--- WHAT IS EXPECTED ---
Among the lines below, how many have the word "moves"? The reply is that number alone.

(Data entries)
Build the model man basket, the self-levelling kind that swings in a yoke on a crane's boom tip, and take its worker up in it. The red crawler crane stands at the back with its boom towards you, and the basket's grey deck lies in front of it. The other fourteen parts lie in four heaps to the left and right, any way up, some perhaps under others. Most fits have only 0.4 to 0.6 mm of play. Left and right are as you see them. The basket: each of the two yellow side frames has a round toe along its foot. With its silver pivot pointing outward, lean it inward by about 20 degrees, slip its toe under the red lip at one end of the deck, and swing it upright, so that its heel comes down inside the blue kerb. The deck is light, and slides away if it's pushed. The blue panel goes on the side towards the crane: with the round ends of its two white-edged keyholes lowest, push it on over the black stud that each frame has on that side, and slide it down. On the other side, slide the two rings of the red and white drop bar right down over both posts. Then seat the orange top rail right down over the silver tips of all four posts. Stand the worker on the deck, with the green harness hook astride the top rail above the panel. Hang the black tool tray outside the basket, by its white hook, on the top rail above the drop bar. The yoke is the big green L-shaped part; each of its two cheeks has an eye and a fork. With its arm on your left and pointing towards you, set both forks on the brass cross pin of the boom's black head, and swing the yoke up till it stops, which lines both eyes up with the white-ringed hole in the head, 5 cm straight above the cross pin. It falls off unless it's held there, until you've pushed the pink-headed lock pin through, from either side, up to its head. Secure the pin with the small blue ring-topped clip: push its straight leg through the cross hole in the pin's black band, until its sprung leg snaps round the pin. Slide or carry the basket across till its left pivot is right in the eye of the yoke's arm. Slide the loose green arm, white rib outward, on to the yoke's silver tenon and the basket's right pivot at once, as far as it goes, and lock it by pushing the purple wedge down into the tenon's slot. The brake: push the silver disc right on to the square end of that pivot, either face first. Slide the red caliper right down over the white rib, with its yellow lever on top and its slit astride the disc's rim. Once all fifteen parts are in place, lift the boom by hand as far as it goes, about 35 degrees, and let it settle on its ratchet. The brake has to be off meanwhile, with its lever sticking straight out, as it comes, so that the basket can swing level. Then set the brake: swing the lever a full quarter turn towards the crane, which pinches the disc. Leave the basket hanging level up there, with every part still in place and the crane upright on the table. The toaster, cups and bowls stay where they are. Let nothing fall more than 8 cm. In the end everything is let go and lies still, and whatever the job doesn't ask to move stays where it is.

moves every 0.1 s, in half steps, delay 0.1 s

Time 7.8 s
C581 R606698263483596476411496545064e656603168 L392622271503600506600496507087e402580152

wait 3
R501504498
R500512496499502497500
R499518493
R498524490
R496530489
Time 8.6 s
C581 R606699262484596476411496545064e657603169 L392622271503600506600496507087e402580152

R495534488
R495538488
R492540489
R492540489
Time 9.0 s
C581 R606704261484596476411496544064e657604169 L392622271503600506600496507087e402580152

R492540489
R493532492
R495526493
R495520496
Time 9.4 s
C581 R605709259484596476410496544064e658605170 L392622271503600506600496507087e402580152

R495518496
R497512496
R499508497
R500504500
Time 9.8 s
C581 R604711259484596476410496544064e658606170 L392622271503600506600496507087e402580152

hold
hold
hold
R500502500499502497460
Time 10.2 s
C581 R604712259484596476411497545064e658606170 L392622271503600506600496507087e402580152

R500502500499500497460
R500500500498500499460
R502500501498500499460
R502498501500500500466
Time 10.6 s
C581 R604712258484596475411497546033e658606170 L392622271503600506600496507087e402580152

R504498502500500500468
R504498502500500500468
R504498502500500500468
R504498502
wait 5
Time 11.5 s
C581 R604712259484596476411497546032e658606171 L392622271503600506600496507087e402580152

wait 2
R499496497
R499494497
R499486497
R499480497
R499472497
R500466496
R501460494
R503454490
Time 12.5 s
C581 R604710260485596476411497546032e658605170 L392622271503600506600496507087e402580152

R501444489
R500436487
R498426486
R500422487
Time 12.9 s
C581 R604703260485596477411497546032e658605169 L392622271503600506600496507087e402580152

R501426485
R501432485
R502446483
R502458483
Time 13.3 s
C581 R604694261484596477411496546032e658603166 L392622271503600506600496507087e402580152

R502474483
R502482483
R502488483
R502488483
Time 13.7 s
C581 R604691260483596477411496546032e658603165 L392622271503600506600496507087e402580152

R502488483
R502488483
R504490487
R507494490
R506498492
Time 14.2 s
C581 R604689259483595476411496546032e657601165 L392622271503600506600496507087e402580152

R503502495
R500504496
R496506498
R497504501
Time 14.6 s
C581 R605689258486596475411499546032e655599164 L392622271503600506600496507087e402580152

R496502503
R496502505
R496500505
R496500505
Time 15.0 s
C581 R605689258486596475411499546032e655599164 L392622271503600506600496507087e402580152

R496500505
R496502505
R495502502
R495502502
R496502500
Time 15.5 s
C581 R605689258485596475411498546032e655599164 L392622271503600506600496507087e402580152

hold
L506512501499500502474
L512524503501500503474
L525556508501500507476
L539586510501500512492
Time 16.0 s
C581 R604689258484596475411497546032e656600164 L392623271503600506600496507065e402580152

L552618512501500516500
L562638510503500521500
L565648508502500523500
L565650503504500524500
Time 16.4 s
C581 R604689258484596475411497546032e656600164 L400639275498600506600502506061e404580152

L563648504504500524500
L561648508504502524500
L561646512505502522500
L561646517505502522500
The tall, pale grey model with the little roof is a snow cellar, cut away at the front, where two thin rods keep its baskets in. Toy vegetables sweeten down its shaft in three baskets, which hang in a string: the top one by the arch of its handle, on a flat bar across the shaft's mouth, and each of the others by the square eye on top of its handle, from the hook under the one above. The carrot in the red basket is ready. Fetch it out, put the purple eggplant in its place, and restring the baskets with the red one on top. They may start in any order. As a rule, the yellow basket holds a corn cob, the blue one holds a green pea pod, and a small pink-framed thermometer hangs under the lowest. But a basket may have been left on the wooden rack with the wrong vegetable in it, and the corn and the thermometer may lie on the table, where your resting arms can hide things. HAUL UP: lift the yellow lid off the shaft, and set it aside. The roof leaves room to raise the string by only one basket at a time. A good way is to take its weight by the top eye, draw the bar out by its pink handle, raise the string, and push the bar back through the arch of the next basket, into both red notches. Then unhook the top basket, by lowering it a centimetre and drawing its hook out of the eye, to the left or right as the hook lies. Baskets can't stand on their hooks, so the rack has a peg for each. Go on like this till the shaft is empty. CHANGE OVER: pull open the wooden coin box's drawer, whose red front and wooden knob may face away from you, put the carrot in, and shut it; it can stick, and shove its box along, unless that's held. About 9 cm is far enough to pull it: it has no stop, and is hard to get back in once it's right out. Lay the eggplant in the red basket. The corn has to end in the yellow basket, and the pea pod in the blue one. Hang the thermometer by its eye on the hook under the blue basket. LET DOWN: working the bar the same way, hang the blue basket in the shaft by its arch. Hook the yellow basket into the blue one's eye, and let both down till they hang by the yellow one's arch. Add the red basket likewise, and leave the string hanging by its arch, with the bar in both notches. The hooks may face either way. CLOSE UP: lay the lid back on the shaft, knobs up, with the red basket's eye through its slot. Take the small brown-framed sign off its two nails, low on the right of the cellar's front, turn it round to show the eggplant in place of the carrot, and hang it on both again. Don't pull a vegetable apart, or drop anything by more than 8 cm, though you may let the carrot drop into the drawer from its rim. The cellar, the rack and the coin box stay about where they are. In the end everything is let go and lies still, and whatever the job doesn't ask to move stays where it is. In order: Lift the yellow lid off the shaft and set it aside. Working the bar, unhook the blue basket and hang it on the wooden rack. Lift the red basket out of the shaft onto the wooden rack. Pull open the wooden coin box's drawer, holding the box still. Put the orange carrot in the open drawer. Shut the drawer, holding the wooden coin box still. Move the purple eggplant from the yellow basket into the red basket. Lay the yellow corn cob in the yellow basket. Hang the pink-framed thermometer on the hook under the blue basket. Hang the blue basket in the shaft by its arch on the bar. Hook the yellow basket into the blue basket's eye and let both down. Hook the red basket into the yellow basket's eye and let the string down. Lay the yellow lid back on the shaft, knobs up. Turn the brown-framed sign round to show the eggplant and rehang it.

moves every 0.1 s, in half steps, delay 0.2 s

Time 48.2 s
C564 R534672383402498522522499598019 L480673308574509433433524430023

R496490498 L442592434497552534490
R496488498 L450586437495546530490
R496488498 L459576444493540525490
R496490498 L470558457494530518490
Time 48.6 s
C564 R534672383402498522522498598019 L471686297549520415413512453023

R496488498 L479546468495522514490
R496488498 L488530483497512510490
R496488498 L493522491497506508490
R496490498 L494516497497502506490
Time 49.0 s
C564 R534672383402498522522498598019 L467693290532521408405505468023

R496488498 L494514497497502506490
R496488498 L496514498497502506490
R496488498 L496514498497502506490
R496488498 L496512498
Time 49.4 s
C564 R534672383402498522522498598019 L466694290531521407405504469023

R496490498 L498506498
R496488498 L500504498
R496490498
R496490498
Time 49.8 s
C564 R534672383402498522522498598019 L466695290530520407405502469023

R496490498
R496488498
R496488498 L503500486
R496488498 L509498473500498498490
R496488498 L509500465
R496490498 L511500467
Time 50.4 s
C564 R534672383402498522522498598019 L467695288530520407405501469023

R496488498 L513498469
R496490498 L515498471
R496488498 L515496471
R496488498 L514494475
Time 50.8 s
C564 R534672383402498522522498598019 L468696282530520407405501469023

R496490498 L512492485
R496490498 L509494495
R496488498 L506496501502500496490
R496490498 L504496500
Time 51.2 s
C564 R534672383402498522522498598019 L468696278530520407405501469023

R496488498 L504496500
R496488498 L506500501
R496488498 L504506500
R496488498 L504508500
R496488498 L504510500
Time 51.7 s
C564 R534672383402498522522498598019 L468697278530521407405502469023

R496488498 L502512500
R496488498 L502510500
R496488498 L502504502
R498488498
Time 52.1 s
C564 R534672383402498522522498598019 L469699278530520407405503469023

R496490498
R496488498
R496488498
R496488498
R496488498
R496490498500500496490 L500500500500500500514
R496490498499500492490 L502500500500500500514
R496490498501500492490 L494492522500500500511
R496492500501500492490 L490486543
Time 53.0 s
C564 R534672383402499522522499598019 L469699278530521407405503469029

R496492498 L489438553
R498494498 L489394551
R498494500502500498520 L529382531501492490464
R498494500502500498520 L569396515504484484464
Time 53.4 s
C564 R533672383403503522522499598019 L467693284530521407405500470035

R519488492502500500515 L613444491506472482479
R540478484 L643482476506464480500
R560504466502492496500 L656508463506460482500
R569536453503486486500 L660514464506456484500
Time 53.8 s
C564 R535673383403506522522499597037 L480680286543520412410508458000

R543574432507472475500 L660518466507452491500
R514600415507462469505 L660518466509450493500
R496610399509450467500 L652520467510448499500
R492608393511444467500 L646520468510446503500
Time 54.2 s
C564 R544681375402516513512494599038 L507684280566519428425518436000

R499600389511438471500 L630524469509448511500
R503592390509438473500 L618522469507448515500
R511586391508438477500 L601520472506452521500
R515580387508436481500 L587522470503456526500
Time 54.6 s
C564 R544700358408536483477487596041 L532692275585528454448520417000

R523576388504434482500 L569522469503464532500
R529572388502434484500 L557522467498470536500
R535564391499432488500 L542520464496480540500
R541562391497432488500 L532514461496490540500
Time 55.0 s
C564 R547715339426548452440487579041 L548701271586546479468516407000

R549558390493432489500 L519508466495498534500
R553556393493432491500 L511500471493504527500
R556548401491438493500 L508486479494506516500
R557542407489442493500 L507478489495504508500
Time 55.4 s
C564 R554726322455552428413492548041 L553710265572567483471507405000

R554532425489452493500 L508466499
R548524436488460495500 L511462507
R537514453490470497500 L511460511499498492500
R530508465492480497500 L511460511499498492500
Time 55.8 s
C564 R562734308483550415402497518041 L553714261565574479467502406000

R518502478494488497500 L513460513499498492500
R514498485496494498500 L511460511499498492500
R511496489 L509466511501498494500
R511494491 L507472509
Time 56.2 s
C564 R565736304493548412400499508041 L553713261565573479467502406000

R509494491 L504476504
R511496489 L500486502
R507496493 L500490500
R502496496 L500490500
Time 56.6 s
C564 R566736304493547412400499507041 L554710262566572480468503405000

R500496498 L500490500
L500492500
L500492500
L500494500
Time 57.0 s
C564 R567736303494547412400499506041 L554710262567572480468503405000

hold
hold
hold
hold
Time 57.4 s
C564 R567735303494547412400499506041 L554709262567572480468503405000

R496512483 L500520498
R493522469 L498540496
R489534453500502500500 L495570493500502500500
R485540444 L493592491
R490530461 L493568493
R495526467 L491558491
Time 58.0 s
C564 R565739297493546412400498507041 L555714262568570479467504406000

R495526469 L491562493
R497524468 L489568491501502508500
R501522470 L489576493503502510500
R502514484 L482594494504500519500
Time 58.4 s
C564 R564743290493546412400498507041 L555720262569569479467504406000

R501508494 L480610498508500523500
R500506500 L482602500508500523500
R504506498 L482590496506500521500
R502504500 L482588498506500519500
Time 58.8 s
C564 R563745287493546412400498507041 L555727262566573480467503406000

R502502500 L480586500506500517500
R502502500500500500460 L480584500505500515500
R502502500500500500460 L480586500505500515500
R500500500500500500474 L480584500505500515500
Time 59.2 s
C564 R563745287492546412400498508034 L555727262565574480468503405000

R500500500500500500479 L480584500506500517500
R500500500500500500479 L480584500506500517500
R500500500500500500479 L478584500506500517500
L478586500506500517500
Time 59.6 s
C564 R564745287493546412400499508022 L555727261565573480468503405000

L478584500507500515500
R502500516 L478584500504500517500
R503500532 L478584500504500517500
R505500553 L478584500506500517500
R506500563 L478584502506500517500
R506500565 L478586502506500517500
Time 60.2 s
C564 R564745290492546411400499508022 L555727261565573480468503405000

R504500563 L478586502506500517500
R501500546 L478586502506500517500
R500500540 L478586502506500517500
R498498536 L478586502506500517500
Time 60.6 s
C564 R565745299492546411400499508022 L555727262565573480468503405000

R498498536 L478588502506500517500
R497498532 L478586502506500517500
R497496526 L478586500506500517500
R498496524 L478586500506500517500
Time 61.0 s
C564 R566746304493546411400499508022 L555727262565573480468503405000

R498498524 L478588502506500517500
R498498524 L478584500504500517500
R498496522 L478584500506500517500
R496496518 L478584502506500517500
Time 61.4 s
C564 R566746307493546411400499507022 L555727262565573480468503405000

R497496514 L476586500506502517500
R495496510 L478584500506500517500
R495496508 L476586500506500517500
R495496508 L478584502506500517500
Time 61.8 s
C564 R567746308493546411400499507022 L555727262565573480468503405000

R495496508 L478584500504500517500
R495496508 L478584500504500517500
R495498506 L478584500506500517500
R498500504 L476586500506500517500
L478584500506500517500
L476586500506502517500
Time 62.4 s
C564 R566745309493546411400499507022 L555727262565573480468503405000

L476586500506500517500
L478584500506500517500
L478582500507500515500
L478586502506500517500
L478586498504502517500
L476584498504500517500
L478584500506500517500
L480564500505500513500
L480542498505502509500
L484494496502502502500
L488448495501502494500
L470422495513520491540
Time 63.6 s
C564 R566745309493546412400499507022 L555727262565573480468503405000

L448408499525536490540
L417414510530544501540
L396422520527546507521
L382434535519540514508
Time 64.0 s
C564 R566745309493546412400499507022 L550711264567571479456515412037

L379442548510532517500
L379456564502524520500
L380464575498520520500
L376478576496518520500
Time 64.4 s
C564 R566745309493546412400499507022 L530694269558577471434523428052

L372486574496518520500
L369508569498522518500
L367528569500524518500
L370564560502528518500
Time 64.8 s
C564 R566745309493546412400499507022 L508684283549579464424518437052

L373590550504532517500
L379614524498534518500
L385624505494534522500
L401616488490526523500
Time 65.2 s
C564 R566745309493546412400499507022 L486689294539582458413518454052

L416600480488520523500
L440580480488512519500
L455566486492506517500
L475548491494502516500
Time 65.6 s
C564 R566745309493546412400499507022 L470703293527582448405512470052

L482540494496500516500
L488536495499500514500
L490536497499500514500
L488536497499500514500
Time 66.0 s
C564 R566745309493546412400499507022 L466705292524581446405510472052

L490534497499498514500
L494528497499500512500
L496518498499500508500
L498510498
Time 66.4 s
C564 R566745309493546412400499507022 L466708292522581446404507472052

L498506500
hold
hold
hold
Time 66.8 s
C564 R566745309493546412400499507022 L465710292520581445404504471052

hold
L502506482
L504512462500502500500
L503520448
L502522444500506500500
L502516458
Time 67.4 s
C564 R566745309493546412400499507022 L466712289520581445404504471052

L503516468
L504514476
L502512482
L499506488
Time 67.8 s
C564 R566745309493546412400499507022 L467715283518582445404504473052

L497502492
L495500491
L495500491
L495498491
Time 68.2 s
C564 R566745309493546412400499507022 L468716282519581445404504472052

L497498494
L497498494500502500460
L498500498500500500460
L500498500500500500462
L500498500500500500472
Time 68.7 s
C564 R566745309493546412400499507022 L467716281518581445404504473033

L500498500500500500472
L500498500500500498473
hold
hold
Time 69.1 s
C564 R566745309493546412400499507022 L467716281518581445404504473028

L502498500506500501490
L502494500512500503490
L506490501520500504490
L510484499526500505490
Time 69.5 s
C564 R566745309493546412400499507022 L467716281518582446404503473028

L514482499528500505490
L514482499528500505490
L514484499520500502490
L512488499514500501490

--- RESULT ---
2